Using CronExpression Standalone

You can also use CronExpression independently for any cron-related calculation:

from datetime import datetime
from pyfly.scheduling import CronExpression

# When is the next weekday at 09:00?
cron = CronExpression("0 9 * * 1-5")
print(f"Next working-day start: {cron.next_fire_time()}")
print(f"Seconds to wait: {cron.seconds_until_next():.0f}")

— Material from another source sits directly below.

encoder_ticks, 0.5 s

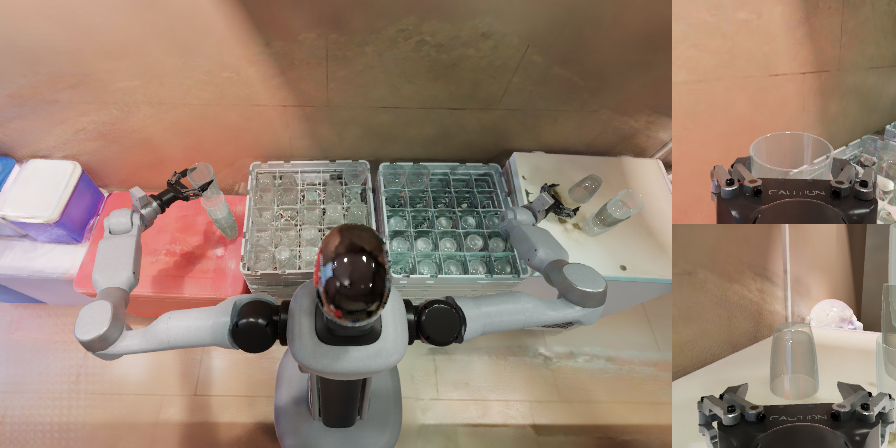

# Show the next 5 fire times
for t in cron.next_n_fire_times(5):
    print(f"  {t}")

# What was the last fire time?
print(f"Previous fire: {cron.previous_fire_time()}")

Custom Executor

Implementing a custom executor is straightforward -- just satisfy the TaskExecutorPort protocol:

import asyncio
import logging
from typing import Any, Coroutine, TypeVar

from pyfly.scheduling import TaskExecutorPort

T = TypeVar("T")
logger = logging.getLogger(__name__)


class LoggingTaskExecutor:
    """Custom executor that logs every task submission."""

    def __init__(self):
        self._tasks: set[asyncio.Task[Any]] = set()

    async def submit(self, coro: Coroutine[Any, Any, T]) -> asyncio.Task[T]:
        logger.info("Submitting task: %s", coro.__qualname__)
        task = asyncio.create_task(coro)
        self._tasks.add(task)
        task.add_done_callback(self._tasks.discard)
        return task

    async def start(self) -> None:
        pass  # Ready after construction

    async def stop(self) -> None:
        if self._tasks:
            await asyncio.gather(*self._tasks, return_exceptions=True)
        self._tasks.clear()


# Use it with the scheduler
scheduler = TaskScheduler(executor=LoggingTaskExecutor())

This architecture makes it easy to plug in metrics collection, distributed execution, or any other cross-cutting concern without modifying your scheduled tasks.